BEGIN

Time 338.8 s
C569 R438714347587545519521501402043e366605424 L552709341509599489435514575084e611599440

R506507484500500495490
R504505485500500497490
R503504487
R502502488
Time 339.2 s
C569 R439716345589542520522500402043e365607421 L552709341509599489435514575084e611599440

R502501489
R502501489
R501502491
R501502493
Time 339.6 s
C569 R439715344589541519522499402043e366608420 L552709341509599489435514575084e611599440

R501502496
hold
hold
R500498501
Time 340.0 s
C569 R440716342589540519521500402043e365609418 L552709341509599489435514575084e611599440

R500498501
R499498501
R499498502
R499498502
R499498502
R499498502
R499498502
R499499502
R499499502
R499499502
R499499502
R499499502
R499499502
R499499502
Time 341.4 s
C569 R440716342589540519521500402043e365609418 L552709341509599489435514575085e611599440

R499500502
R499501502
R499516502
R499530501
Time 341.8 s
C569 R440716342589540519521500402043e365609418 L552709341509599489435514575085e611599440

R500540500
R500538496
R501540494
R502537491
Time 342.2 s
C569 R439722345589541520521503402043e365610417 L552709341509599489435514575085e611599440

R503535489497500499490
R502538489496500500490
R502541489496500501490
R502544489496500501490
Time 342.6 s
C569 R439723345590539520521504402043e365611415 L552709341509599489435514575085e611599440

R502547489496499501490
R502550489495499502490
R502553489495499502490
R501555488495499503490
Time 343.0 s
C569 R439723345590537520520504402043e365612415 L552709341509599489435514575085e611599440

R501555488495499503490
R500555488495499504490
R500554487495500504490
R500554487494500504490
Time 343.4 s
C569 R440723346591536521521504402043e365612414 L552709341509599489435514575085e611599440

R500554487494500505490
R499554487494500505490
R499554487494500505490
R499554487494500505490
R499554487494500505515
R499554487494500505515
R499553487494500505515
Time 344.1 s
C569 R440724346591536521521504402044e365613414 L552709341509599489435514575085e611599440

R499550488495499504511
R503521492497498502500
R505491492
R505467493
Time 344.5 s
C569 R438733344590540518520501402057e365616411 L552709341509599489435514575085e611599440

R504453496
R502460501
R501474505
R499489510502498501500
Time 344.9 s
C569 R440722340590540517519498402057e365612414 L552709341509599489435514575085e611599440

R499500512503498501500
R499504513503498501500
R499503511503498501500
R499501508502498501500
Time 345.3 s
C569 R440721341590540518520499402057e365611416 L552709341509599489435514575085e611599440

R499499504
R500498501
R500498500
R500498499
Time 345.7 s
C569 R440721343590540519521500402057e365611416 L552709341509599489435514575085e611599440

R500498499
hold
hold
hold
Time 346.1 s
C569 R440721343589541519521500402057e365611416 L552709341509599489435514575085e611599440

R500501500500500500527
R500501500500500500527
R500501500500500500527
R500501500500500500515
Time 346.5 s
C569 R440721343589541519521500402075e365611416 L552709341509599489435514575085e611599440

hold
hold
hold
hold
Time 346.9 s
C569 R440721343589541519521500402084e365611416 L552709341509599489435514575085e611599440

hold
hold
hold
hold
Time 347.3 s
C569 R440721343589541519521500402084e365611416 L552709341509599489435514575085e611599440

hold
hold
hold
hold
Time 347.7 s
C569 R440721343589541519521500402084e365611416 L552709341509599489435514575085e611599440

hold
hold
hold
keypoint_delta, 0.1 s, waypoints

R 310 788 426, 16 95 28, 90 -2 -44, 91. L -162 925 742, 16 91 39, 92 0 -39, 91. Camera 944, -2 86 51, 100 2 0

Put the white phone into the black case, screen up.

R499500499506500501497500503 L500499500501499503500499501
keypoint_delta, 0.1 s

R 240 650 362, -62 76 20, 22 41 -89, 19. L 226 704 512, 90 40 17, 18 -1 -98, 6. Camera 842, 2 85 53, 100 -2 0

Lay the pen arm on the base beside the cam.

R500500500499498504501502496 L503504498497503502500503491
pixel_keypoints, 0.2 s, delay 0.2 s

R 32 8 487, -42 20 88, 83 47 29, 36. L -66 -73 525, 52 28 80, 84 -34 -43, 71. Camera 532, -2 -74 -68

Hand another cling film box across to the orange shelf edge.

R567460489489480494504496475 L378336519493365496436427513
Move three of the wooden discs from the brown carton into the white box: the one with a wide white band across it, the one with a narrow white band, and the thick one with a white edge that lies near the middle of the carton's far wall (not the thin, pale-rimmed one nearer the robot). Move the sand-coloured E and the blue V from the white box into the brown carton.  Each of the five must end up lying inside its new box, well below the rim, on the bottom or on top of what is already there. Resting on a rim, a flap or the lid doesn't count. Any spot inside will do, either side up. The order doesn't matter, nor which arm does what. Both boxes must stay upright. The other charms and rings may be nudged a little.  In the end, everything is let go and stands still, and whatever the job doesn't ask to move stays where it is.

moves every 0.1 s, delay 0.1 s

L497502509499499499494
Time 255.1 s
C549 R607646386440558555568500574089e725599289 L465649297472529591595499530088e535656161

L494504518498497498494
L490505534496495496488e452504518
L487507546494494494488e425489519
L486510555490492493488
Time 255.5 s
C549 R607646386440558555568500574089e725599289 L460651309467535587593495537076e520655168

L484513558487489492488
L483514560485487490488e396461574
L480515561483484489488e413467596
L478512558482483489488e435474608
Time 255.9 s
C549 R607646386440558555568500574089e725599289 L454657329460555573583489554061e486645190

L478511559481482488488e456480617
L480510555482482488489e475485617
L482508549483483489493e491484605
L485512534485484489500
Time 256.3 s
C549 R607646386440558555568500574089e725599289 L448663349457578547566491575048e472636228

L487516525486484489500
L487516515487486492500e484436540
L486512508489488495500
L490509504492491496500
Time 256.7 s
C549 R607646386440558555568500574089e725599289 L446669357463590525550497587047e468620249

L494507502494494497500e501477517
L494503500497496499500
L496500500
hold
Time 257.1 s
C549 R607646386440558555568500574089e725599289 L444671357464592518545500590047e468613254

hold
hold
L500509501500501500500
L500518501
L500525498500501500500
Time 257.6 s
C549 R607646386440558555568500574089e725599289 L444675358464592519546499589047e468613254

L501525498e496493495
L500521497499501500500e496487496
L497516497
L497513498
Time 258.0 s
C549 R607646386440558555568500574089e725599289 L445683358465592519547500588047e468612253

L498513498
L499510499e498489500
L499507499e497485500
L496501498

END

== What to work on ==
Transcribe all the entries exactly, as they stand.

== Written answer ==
Time 338.8 s
C569 R438714347587545519521501402043e366605424 L552709341509599489435514575084e611599440

R506507484500500495490
R504505485500500497490
R503504487
R502502488
Time 339.2 s
C569 R439716345589542520522500402043e365607421 L552709341509599489435514575084e611599440

R502501489
R502501489
R501502491
R501502493
Time 339.6 s
C569 R439715344589541519522499402043e366608420 L552709341509599489435514575084e611599440

R501502496
hold
hold
R500498501
Time 340.0 s
C569 R440716342589540519521500402043e365609418 L552709341509599489435514575084e611599440

R500498501
R499498501
R499498502
R499498502
R499498502
R499498502
R499498502
R499499502
R499499502
R499499502
R499499502
R499499502
R499499502
R499499502
Time 341.4 s
C569 R440716342589540519521500402043e365609418 L552709341509599489435514575085e611599440

R499500502
R499501502
R499516502
R499530501
Time 341.8 s
C569 R440716342589540519521500402043e365609418 L552709341509599489435514575085e611599440

R500540500
R500538496
R501540494
R502537491
Time 342.2 s
C569 R439722345589541520521503402043e365610417 L552709341509599489435514575085e611599440

R503535489497500499490
R502538489496500500490
R502541489496500501490
R502544489496500501490
Time 342.6 s
C569 R439723345590539520521504402043e365611415 L552709341509599489435514575085e611599440

R502547489496499501490
R502550489495499502490
R502553489495499502490
R501555488495499503490
Time 343.0 s
C569 R439723345590537520520504402043e365612415 L552709341509599489435514575085e611599440

R501555488495499503490
R500555488495499504490
R500554487495500504490
R500554487494500504490
Time 343.4 s
C569 R440723346591536521521504402043e365612414 L552709341509599489435514575085e611599440

R500554487494500505490
R499554487494500505490
R499554487494500505490
R499554487494500505490
R499554487494500505515
R499554487494500505515
R499553487494500505515
Time 344.1 s
C569 R440724346591536521521504402044e365613414 L552709341509599489435514575085e611599440

R499550488495499504511
R503521492497498502500
R505491492
R505467493
Time 344.5 s
C569 R438733344590540518520501402057e365616411 L552709341509599489435514575085e611599440

R504453496
R502460501
R501474505
R499489510502498501500
Time 344.9 s
C569 R440722340590540517519498402057e365612414 L552709341509599489435514575085e611599440

R499500512503498501500
R499504513503498501500
R499503511503498501500
R499501508502498501500
Time 345.3 s
C569 R440721341590540518520499402057e365611416 L552709341509599489435514575085e611599440

R499499504
R500498501
R500498500
R500498499
Time 345.7 s
C569 R440721343590540519521500402057e365611416 L552709341509599489435514575085e611599440

R500498499
hold
hold
hold
Time 346.1 s
C569 R440721343589541519521500402057e365611416 L552709341509599489435514575085e611599440

R500501500500500500527
R500501500500500500527
R500501500500500500527
R500501500500500500515
Time 346.5 s
C569 R440721343589541519521500402075e365611416 L552709341509599489435514575085e611599440

hold
hold
hold
hold
Time 346.9 s
C569 R440721343589541519521500402084e365611416 L552709341509599489435514575085e611599440

hold
hold
hold
hold
Time 347.3 s
C569 R440721343589541519521500402084e365611416 L552709341509599489435514575085e611599440

hold
hold
hold
hold
Time 347.7 s
C569 R440721343589541519521500402084e365611416 L552709341509599489435514575085e611599440

hold
hold
hold
keypoint_delta, 0.1 s, waypoints

R 310 788 426, 16 95 28, 90 -2 -44, 91. L -162 925 742, 16 91 39, 92 0 -39, 91. Camera 944, -2 86 51, 100 2 0

Put the white phone into the black case, screen up.

R499500499506500501497500503 L500499500501499503500499501
keypoint_delta, 0.1 s

R 240 650 362, -62 76 20, 22 41 -89, 19. L 226 704 512, 90 40 17, 18 -1 -98, 6. Camera 842, 2 85 53, 100 -2 0

Lay the pen arm on the base beside the cam.

R500500500499498504501502496 L503504498497503502500503491
pixel_keypoints, 0.2 s, delay 0.2 s

R 32 8 487, -42 20 88, 83 47 29, 36. L -66 -73 525, 52 28 80, 84 -34 -43, 71. Camera 532, -2 -74 -68

Hand another cling film box across to the orange shelf edge.

R567460489489480494504496475 L378336519493365496436427513
Move three of the wooden discs from the brown carton into the white box: the one with a wide white band across it, the one with a narrow white band, and the thick one with a white edge that lies near the middle of the carton's far wall (not the thin, pale-rimmed one nearer the robot). Move the sand-coloured E and the blue V from the white box into the brown carton.  Each of the five must end up lying inside its new box, well below the rim, on the bottom or on top of what is already there. Resting on a rim, a flap or the lid doesn't count. Any spot inside will do, either side up. The order doesn't matter, nor which arm does what. Both boxes must stay upright. The other charms and rings may be nudged a little.  In the end, everything is let go and stands still, and whatever the job doesn't ask to move stays where it is.

moves every 0.1 s, delay 0.1 s

L497502509499499499494
Time 255.1 s
C549 R607646386440558555568500574089e725599289 L465649297472529591595499530088e535656161

L494504518498497498494
L490505534496495496488e452504518
L487507546494494494488e425489519
L486510555490492493488
Time 255.5 s
C549 R607646386440558555568500574089e725599289 L460651309467535587593495537076e520655168

L484513558487489492488
L483514560485487490488e396461574
L480515561483484489488e413467596
L478512558482483489488e435474608
Time 255.9 s
C549 R607646386440558555568500574089e725599289 L454657329460555573583489554061e486645190

L478511559481482488488e456480617
L480510555482482488489e475485617
L482508549483483489493e491484605
L485512534485484489500
Time 256.3 s
C549 R607646386440558555568500574089e725599289 L448663349457578547566491575048e472636228

L487516525486484489500
L487516515487486492500e484436540
L486512508489488495500
L490509504492491496500
Time 256.7 s
C549 R607646386440558555568500574089e725599289 L446669357463590525550497587047e468620249

L494507502494494497500e501477517
L494503500497496499500
L496500500
hold
Time 257.1 s
C549 R607646386440558555568500574089e725599289 L444671357464592518545500590047e468613254

hold
hold
L500509501500501500500
L500518501
L500525498500501500500
Time 257.6 s
C549 R607646386440558555568500574089e725599289 L444675358464592519546499589047e468613254

L501525498e496493495
L500521497499501500500e496487496
L497516497
L497513498
Time 258.0 s
C549 R607646386440558555568500574089e725599289 L445683358465592519547500588047e468612253

L498513498
L499510499e498489500
L499507499e497485500
L496501498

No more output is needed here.